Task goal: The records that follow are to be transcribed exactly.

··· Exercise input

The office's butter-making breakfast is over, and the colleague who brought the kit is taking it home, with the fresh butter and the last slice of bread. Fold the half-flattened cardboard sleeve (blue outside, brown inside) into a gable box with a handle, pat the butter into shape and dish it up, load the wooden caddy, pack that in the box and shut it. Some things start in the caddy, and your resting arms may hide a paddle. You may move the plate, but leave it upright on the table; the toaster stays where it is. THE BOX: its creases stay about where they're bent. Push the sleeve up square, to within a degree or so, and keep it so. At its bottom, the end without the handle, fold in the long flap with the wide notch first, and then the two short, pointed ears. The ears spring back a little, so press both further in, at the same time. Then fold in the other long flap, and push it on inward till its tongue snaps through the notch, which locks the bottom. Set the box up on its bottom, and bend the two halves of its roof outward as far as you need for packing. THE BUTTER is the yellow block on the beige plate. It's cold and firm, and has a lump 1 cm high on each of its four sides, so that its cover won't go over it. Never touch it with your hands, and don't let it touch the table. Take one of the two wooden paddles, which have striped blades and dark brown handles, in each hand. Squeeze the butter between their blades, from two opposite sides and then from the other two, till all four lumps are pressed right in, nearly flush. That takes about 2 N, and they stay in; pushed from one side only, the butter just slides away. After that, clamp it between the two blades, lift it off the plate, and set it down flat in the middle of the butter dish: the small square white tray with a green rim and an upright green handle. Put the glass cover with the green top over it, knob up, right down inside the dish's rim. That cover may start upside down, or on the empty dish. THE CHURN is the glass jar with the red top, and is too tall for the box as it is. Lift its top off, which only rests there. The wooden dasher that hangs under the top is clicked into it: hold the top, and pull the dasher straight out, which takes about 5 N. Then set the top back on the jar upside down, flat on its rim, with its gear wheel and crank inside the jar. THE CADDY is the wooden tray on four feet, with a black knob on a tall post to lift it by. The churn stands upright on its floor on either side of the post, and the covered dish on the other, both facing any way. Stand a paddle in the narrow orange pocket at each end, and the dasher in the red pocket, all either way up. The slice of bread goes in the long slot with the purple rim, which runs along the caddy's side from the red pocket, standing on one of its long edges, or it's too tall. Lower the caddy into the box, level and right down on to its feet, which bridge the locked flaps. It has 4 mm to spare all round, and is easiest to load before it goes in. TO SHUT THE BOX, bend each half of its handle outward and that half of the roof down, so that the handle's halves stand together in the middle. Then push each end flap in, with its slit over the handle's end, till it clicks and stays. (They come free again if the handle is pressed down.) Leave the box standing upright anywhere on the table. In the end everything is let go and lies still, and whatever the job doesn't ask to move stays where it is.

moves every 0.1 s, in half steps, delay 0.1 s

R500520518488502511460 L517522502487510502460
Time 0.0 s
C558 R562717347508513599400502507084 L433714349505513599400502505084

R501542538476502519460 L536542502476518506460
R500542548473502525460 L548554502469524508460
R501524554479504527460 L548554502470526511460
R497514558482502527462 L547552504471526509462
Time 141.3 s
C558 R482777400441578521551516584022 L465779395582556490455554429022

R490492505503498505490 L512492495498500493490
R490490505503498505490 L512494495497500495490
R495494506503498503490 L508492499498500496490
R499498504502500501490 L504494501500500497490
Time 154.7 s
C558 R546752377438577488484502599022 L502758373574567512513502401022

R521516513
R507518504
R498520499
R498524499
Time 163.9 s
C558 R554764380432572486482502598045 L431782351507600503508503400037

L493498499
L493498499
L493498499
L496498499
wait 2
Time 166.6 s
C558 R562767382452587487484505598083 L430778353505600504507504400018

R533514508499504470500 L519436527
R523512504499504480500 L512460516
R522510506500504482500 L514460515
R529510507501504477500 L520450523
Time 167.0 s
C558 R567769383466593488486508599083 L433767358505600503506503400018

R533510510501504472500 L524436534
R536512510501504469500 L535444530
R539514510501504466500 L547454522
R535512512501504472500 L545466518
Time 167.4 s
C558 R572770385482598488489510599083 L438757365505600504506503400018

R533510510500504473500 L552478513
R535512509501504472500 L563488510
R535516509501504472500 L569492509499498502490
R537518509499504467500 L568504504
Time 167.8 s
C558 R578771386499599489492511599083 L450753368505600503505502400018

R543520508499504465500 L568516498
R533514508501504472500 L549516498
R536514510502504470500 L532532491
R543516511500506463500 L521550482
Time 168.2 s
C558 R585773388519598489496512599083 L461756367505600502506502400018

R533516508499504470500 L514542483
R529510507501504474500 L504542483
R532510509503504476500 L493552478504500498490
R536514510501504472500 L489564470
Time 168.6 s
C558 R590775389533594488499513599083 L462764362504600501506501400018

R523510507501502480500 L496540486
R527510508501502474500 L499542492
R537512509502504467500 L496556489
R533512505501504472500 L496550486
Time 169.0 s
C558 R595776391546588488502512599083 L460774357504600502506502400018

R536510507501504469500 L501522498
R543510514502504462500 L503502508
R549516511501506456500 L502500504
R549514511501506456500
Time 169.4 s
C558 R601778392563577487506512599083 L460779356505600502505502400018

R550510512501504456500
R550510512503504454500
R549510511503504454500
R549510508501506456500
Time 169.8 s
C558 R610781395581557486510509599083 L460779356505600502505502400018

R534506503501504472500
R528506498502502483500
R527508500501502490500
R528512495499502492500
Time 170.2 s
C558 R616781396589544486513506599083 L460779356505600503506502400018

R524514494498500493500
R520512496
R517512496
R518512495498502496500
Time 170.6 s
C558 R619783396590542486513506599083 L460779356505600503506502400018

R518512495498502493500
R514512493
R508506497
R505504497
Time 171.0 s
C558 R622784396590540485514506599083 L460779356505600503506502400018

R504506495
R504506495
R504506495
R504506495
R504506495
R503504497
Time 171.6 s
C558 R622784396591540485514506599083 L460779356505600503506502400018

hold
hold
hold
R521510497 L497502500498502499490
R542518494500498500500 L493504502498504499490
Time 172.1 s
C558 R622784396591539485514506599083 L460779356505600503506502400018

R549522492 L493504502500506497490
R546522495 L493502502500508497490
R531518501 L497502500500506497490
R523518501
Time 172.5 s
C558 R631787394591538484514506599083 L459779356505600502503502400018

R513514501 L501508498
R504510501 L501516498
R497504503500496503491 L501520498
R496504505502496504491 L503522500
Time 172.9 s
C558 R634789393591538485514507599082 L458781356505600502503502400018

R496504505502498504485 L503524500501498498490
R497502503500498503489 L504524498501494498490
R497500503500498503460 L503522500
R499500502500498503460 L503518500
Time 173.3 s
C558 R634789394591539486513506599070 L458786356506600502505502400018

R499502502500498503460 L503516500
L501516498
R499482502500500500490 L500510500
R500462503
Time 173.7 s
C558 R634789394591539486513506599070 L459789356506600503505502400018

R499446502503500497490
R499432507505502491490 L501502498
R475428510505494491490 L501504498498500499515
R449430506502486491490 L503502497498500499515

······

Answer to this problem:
The office's butter-making breakfast is over, and the colleague who brought the kit is taking it home, with the fresh butter and the last slice of bread. Fold the half-flattened cardboard sleeve (blue outside, brown inside) into a gable box with a handle, pat the butter into shape and dish it up, load the wooden caddy, pack that in the box and shut it. Some things start in the caddy, and your resting arms may hide a paddle. You may move the plate, but leave it upright on the table; the toaster stays where it is. THE BOX: its creases stay about where they're bent. Push the sleeve up square, to within a degree or so, and keep it so. At its bottom, the end without the handle, fold in the long flap with the wide notch first, and then the two short, pointed ears. The ears spring back a little, so press both further in, at the same time. Then fold in the other long flap, and push it on inward till its tongue snaps through the notch, which locks the bottom. Set the box up on its bottom, and bend the two halves of its roof outward as far as you need for packing. THE BUTTER is the yellow block on the beige plate. It's cold and firm, and has a lump 1 cm high on each of its four sides, so that its cover won't go over it. Never touch it with your hands, and don't let it touch the table. Take one of the two wooden paddles, which have striped blades and dark brown handles, in each hand. Squeeze the butter between their blades, from two opposite sides and then from the other two, till all four lumps are pressed right in, nearly flush. That takes about 2 N, and they stay in; pushed from one side only, the butter just slides away. After that, clamp it between the two blades, lift it off the plate, and set it down flat in the middle of the butter dish: the small square white tray with a green rim and an upright green handle. Put the glass cover with the green top over it, knob up, right down inside the dish's rim. That cover may start upside down, or on the empty dish. THE CHURN is the glass jar with the red top, and is too tall for the box as it is. Lift its top off, which only rests there. The wooden dasher that hangs under the top is clicked into it: hold the top, and pull the dasher straight out, which takes about 5 N. Then set the top back on the jar upside down, flat on its rim, with its gear wheel and crank inside the jar. THE CADDY is the wooden tray on four feet, with a black knob on a tall post to lift it by. The churn stands upright on its floor on either side of the post, and the covered dish on the other, both facing any way. Stand a paddle in the narrow orange pocket at each end, and the dasher in the red pocket, all either way up. The slice of bread goes in the long slot with the purple rim, which runs along the caddy's side from the red pocket, standing on one of its long edges, or it's too tall. Lower the caddy into the box, level and right down on to its feet, which bridge the locked flaps. It has 4 mm to spare all round, and is easiest to load before it goes in. TO SHUT THE BOX, bend each half of its handle outward and that half of the roof down, so that the handle's halves stand together in the middle. Then push each end flap in, with its slit over the handle's end, till it clicks and stays. (They come free again if the handle is pressed down.) Leave the box standing upright anywhere on the table. In the end everything is let go and lies still, and whatever the job doesn't ask to move stays where it is.

moves every 0.1 s, in half steps, delay 0.1 s

R500520518488502511460 L517522502487510502460
Time 0.0 s
C558 R562717347508513599400502507084 L433714349505513599400502505084

R501542538476502519460 L536542502476518506460
R500542548473502525460 L548554502469524508460
R501524554479504527460 L548554502470526511460
R497514558482502527462 L547552504471526509462
Time 141.3 s
C558 R482777400441578521551516584022 L465779395582556490455554429022

R490492505503498505490 L512492495498500493490
R490490505503498505490 L512494495497500495490
R495494506503498503490 L508492499498500496490
R499498504502500501490 L504494501500500497490
Time 154.7 s
C558 R546752377438577488484502599022 L502758373574567512513502401022

R521516513
R507518504
R498520499
R498524499
Time 163.9 s
C558 R554764380432572486482502598045 L431782351507600503508503400037

L493498499
L493498499
L493498499
L496498499
wait 2
Time 166.6 s
C558 R562767382452587487484505598083 L430778353505600504507504400018

R533514508499504470500 L519436527
R523512504499504480500 L512460516
R522510506500504482500 L514460515
R529510507501504477500 L520450523
Time 167.0 s
C558 R567769383466593488486508599083 L433767358505600503506503400018

R533510510501504472500 L524436534
R536512510501504469500 L535444530
R539514510501504466500 L547454522
R535512512501504472500 L545466518
Time 167.4 s
C558 R572770385482598488489510599083 L438757365505600504506503400018

R533510510500504473500 L552478513
R535512509501504472500 L563488510
R535516509501504472500 L569492509499498502490
R537518509499504467500 L568504504
Time 167.8 s
C558 R578771386499599489492511599083 L450753368505600503505502400018

R543520508499504465500 L568516498
R533514508501504472500 L549516498
R536514510502504470500 L532532491
R543516511500506463500 L521550482
Time 168.2 s
C558 R585773388519598489496512599083 L461756367505600502506502400018

R533516508499504470500 L514542483
R529510507501504474500 L504542483
R532510509503504476500 L493552478504500498490
R536514510501504472500 L489564470
Time 168.6 s
C558 R590775389533594488499513599083 L462764362504600501506501400018

R523510507501502480500 L496540486
R527510508501502474500 L499542492
R537512509502504467500 L496556489
R533512505501504472500 L496550486
Time 169.0 s
C558 R595776391546588488502512599083 L460774357504600502506502400018

R536510507501504469500 L501522498
R543510514502504462500 L503502508
R549516511501506456500 L502500504
R549514511501506456500
Time 169.4 s
C558 R601778392563577487506512599083 L460779356505600502505502400018

R550510512501504456500
R550510512503504454500
R549510511503504454500
R549510508501506456500
Time 169.8 s
C558 R610781395581557486510509599083 L460779356505600502505502400018

R534506503501504472500
R528506498502502483500
R527508500501502490500
R528512495499502492500
Time 170.2 s
C558 R616781396589544486513506599083 L460779356505600503506502400018

R524514494498500493500
R520512496
R517512496
R518512495498502496500
Time 170.6 s
C558 R619783396590542486513506599083 L460779356505600503506502400018

R518512495498502493500
R514512493
R508506497
R505504497
Time 171.0 s
C558 R622784396590540485514506599083 L460779356505600503506502400018

R504506495
R504506495
R504506495
R504506495
R504506495
R503504497
Time 171.6 s
C558 R622784396591540485514506599083 L460779356505600503506502400018

hold
hold
hold
R521510497 L497502500498502499490
R542518494500498500500 L493504502498504499490
Time 172.1 s
C558 R622784396591539485514506599083 L460779356505600503506502400018

R549522492 L493504502500506497490
R546522495 L493502502500508497490
R531518501 L497502500500506497490
R523518501
Time 172.5 s
C558 R631787394591538484514506599083 L459779356505600502503502400018

R513514501 L501508498
R504510501 L501516498
R497504503500496503491 L501520498
R496504505502496504491 L503522500
Time 172.9 s
C558 R634789393591538485514507599082 L458781356505600502503502400018

R496504505502498504485 L503524500501498498490
R497502503500498503489 L504524498501494498490
R497500503500498503460 L503522500
R499500502500498503460 L503518500
Time 173.3 s
C558 R634789394591539486513506599070 L458786356506600502505502400018

R499502502500498503460 L503516500
L501516498
R499482502500500500490 L500510500
R500462503
Time 173.7 s
C558 R634789394591539486513506599070 L459789356506600503505502400018

R499446502503500497490
R499432507505502491490 L501502498
R475428510505494491490 L501504498498500499515
R449430506502486491490 L503502497498500499515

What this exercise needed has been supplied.